The recent crises revealed important shortcomings in the way investors and creditors in industrial countries evaluated and priced the risk of their emerging-market assets. There are a number of appropriate measures we can take to strengthen prudential oversight of financial market participants, especially in this central area of risk management.

One important step is the updating of the Basle Capital Accord by making it more sensitive to the risks of short-term lending and of lending to emerging markets. In addition, financial market participants need to strengthen their practices of managing credit and market risk -- and supervisors need to increase their oversight in this area -- in order to dampen investors' and lenders' tendency to underestimate risks in good times and exaggerate them in bad times.

This Committee has already examined the recommendations in last month's report by the President's Working Group on Financial Markets, so I will not discuss them in detail here. The report's recommended improvements in disclosure and risk-management practices for highly-leveraged institutions would, if implemented, help to constrain excessive leverage in the system and thus contribute to a reduction in systemic risk.

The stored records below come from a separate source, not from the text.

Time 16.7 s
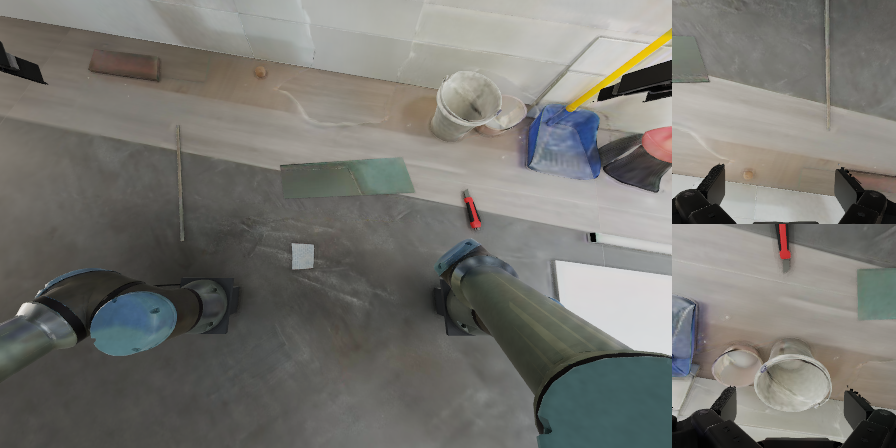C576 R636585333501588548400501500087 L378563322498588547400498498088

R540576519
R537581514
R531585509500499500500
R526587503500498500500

Finally, the G-7 has already taken a significant step by establishing the Financial Stability Forum. The Forum will provide a high-level mechanism to improve international cooperation in the design and practice of financial and regulatory policies. Already, it has been agreed to establish three working groups that also will include representatives from non-G-7 countries.

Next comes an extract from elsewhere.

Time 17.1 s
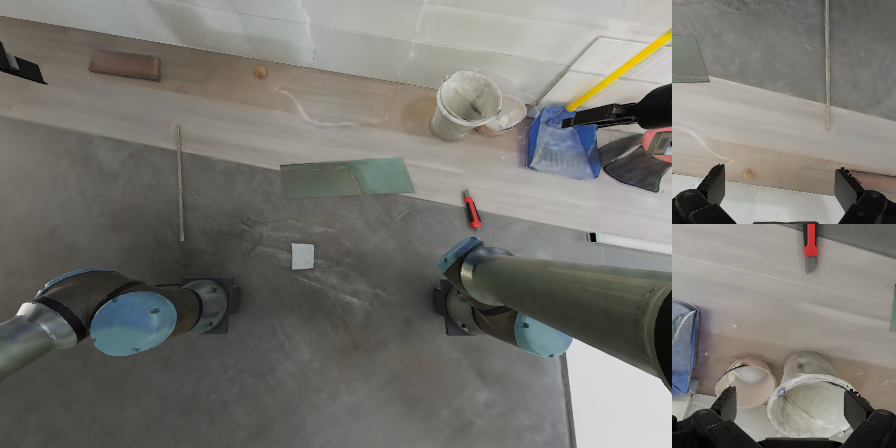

Promoting Policies to Minimize the Human Cost of Financial Crises

Generally, an international financial system that faces a lesser threat of crisis, and that is better equipped to handle crises that occur, is one that will contribute substantially to sharing more broadly the benefits of growth and open markets. More specifically, additional steps should be taken to prevent the burden of crises from falling disproportionately on society's most vulnerable members and to help countries establish in advance policies that make their economies more resilient if crisis strikes.

There are several conclusions we can draw from the recent crises as they apply to principles and practices of good social policy. They include the importance of:

  • maintaining a fiscal framework designed to protect core social expenditures at pre-crisis levels, or at least to prevent disproportionate reductions;
  • designing means-tested programs for the poor and disadvantaged and developing effective and targeted programs for the most vulnerable;
  • strengthening anti-corruption measures, especially through fiscal transparency and accountability; and
  • adhering to core labor standards.

With our strong support and encouragement, the World Bank has undertaken an effort to distill a set of social sector principles with a view to identifying practices and policies to incorporate into country programs. The MDBs should commit a substantial portion of their lending resources to the social sector, including assistance to help establish functioning social safety nets. In fact, since the onset of the crisis, the World Bank and the Asian Development Bank have agreed to at least double their assistance to the most vulnerable in Asia. In designing its assistance programs, the IMF also should take into account whether funding is adequate for social safety nets and other targeted social programs, even during periods of needed fiscal consolidation.

Conclusion

Mr. Chairman, our approach to reforming the global financial architecture is based on the fundamental belief that market-based systems create the best prospects for job creation, economic growth and rising living standards both in the U.S. and around the world. We also believe that governments play a necessary role in creating the conditions for markets to produce the best results, and that we have a responsibility to act accordingly. We believe that the result of the approach I have outlined will be a more robust global economy that is less susceptible to instability and crisis, and we will continue our efforts to build an international consensus toward that end.

Thank you very much, Mr. Chairman, and I will be pleased to respond to the Committee's questions.